The foregoing description primarily emphasizes electronic computers and devices. However, it should be understood that any other computing or other type of device instead may be used, such as a device utilizing any combination of electronic, optical, biological and chemical processing.
Several different embodiments of the present invention are described above, with each such embodiment described as including certain features. However, it is intended that the features described in connection with the discussion of any single embodiment are not limited to that embodiment but may be included and/or arranged in various combinations in any of the other embodiments as well, as will be understood by those skilled in the art.
Similarly, in the discussion above, functionality sometimes is ascribed to a particular module or component. However, functionality generally may be redistributed as desired among any different modules or components, in some cases completely obviating the need for a particular component or module and/or requiring the addition of new components or modules. The precise distribution of functionality preferably is made according to known engineering tradeoffs, with reference to the specific embodiment of the invention, as will be understood by those skilled in the art.
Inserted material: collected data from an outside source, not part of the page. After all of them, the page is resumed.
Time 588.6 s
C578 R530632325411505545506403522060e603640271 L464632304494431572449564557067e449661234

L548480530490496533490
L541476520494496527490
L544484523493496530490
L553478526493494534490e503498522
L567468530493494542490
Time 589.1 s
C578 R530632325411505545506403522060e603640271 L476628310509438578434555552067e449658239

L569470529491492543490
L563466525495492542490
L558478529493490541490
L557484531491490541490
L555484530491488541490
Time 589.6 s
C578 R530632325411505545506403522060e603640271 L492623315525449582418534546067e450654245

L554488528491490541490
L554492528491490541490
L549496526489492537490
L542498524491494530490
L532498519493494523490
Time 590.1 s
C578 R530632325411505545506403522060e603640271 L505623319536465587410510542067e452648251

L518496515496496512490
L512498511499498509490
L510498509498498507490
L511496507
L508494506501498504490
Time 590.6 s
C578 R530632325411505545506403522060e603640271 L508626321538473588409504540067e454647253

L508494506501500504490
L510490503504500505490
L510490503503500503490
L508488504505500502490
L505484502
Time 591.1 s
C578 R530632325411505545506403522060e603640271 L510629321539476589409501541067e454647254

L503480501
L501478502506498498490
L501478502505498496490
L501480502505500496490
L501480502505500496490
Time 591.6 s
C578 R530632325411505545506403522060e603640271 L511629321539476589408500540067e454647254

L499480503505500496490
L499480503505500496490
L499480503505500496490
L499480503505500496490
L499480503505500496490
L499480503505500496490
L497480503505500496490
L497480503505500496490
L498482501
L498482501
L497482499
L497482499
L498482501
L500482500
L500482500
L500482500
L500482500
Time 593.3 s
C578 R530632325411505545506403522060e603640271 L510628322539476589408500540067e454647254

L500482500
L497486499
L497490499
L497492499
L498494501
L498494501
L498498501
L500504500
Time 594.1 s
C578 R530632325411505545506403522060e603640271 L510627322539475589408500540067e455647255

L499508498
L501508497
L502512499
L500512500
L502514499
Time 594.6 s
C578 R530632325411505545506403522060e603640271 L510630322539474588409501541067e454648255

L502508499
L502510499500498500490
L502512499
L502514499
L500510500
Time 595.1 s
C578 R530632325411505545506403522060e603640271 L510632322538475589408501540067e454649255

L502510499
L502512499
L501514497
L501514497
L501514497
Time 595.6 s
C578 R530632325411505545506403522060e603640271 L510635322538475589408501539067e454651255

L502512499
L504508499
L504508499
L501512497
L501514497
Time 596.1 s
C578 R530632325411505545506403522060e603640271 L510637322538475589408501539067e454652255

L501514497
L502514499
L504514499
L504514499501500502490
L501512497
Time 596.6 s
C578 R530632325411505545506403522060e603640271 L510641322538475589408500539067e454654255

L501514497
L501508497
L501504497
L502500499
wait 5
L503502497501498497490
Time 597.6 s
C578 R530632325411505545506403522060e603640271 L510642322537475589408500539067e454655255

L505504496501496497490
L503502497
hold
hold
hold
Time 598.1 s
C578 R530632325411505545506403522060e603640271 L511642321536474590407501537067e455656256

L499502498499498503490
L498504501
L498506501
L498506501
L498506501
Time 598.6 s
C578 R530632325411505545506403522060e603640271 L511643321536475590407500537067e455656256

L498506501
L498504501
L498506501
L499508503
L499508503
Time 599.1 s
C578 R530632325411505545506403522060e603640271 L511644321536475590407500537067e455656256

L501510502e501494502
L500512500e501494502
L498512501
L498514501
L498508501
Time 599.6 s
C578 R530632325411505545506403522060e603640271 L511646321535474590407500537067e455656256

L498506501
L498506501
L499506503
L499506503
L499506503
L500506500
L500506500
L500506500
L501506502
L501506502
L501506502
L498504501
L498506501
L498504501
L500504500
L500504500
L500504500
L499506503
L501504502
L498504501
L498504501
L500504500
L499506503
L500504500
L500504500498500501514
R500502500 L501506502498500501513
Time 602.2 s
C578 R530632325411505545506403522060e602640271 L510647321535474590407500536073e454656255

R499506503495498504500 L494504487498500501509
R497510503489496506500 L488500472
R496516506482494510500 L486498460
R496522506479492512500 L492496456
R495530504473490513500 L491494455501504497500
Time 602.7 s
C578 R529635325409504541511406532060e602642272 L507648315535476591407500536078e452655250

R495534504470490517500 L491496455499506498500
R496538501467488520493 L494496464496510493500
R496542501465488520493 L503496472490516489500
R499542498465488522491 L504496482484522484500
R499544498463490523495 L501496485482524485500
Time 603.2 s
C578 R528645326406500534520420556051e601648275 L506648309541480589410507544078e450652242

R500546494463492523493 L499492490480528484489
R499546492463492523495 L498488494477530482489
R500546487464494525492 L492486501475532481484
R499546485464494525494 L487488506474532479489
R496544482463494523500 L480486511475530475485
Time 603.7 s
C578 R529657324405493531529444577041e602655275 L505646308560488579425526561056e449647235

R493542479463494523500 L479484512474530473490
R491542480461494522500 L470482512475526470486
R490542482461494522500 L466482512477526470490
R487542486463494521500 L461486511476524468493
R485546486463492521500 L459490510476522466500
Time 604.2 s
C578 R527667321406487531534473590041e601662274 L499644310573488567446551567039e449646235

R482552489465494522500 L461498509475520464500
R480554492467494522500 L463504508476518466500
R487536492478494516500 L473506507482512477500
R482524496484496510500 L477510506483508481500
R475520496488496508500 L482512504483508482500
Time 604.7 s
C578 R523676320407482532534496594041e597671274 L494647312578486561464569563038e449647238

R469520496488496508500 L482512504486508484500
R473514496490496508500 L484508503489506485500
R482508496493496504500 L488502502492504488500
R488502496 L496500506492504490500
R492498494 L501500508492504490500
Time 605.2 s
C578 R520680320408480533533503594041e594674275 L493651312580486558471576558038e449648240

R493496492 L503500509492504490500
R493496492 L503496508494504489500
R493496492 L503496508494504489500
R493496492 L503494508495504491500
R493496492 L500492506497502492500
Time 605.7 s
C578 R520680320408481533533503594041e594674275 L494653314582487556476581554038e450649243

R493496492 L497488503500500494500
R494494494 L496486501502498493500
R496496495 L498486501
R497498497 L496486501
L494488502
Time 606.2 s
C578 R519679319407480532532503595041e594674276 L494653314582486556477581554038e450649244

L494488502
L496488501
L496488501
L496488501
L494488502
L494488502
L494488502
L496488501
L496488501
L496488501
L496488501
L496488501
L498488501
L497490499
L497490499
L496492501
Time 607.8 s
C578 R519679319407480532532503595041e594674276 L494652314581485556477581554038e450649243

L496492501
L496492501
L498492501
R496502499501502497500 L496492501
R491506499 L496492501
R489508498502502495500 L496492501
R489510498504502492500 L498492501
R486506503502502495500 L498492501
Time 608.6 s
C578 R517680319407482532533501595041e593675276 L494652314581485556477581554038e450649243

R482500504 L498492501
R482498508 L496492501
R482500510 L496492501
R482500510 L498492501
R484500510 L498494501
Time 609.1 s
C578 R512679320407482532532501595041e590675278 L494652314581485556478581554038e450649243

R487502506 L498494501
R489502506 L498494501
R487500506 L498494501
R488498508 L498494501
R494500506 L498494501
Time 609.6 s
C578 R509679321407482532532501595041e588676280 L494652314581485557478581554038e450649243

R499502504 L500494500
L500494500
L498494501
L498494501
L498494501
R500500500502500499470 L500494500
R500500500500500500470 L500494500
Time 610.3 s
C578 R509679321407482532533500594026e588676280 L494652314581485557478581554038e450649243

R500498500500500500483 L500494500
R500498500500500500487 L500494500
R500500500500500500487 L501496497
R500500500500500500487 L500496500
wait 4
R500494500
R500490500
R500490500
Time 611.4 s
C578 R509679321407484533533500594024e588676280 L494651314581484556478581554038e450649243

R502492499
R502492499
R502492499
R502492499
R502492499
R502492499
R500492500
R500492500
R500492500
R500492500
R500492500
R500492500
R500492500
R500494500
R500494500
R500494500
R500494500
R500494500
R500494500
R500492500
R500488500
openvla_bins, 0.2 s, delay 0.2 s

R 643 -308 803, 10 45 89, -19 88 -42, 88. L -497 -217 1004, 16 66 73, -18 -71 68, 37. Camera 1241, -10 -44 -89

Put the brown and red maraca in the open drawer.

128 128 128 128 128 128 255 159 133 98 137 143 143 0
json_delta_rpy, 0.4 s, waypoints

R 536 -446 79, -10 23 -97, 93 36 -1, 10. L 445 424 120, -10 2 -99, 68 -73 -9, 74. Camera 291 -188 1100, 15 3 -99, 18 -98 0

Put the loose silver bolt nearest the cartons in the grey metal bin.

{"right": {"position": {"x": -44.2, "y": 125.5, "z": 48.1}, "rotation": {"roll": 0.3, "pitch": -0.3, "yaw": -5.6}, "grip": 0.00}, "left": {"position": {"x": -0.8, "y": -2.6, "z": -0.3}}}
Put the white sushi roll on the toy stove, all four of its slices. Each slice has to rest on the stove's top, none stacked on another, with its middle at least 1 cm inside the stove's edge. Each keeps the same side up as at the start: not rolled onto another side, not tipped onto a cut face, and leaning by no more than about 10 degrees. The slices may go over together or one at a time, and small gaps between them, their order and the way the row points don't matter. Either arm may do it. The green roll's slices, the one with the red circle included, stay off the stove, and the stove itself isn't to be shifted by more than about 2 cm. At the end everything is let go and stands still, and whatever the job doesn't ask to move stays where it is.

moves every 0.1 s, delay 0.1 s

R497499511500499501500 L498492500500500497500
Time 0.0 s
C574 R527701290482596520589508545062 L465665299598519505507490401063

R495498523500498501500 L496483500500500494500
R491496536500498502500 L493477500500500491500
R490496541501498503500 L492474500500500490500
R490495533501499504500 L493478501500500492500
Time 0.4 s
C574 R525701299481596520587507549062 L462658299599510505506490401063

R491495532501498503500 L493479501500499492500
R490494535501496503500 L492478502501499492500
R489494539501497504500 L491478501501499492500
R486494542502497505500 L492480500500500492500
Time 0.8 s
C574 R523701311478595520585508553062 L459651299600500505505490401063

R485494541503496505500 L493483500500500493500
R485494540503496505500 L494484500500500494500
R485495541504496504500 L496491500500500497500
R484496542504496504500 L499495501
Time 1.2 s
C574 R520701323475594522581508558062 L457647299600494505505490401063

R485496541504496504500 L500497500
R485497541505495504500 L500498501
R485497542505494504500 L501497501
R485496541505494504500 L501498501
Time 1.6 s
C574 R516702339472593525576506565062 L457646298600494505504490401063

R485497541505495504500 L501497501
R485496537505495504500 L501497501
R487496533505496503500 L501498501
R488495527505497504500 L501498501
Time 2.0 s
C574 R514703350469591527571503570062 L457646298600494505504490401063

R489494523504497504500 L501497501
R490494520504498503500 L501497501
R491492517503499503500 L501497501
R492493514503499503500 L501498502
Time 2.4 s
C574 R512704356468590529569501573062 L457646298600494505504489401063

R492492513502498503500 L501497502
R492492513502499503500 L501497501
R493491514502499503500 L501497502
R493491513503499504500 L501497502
Thus, although the present invention has been described in detail with regard to the exemplary embodiments thereof and accompanying drawings, it should be apparent to those skilled in the art that various adaptations and modifications of the present invention may be accomplished without departing from the spirit and the scope of the invention. Accordingly, the invention is not limited to the precise embodiments shown in the drawings and described above. Rather, it is intended that all such variations not departing from the spirit of the invention be considered as within the scope thereof as limited solely by the claims appended hereto.